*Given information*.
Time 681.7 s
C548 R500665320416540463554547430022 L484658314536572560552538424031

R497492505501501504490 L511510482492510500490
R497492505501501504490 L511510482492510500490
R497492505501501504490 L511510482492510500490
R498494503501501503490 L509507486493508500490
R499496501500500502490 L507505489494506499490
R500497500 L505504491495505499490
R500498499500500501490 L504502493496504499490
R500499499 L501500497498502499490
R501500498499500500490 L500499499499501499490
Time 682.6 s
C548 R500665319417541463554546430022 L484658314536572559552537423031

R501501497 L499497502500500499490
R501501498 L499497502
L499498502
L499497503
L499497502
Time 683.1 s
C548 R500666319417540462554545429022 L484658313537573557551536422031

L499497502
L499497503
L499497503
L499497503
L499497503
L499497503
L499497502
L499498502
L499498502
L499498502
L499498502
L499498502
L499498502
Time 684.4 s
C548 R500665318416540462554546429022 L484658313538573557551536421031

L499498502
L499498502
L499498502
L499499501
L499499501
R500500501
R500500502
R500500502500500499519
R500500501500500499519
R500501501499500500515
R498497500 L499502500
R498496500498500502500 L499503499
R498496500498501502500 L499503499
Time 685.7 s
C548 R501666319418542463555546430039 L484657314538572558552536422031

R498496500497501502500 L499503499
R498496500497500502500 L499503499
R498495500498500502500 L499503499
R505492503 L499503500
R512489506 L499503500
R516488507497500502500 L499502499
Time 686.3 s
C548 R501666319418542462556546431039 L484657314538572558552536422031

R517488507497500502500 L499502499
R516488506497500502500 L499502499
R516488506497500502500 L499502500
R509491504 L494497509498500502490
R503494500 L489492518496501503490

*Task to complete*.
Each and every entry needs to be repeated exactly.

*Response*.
Time 681.7 s
C548 R500665320416540463554547430022 L484658314536572560552538424031

R497492505501501504490 L511510482492510500490
R497492505501501504490 L511510482492510500490
R497492505501501504490 L511510482492510500490
R498494503501501503490 L509507486493508500490
R499496501500500502490 L507505489494506499490
R500497500 L505504491495505499490
R500498499500500501490 L504502493496504499490
R500499499 L501500497498502499490
R501500498499500500490 L500499499499501499490
Time 682.6 s
C548 R500665319417541463554546430022 L484658314536572559552537423031

R501501497 L499497502500500499490
R501501498 L499497502
L499498502
L499497503
L499497502
Time 683.1 s
C548 R500666319417540462554545429022 L484658313537573557551536422031

L499497502
L499497503
L499497503
L499497503
L499497503
L499497503
L499497502
L499498502
L499498502
L499498502
L499498502
L499498502
L499498502
Time 684.4 s
C548 R500665318416540462554546429022 L484658313538573557551536421031

L499498502
L499498502
L499498502
L499499501
L499499501
R500500501
R500500502
R500500502500500499519
R500500501500500499519
R500501501499500500515
R498497500 L499502500
R498496500498500502500 L499503499
R498496500498501502500 L499503499
Time 685.7 s
C548 R501666319418542463555546430039 L484657314538572558552536422031

R498496500497501502500 L499503499
R498496500497500502500 L499503499
R498495500498500502500 L499503499
R505492503 L499503500
R512489506 L499503500
R516488507497500502500 L499502499
Time 686.3 s
C548 R501666319418542462556546431039 L484657314538572558552536422031

R517488507497500502500 L499502499
R516488506497500502500 L499502499
R516488506497500502500 L499502500
R509491504 L494497509498500502490
R503494500 L489492518496501503490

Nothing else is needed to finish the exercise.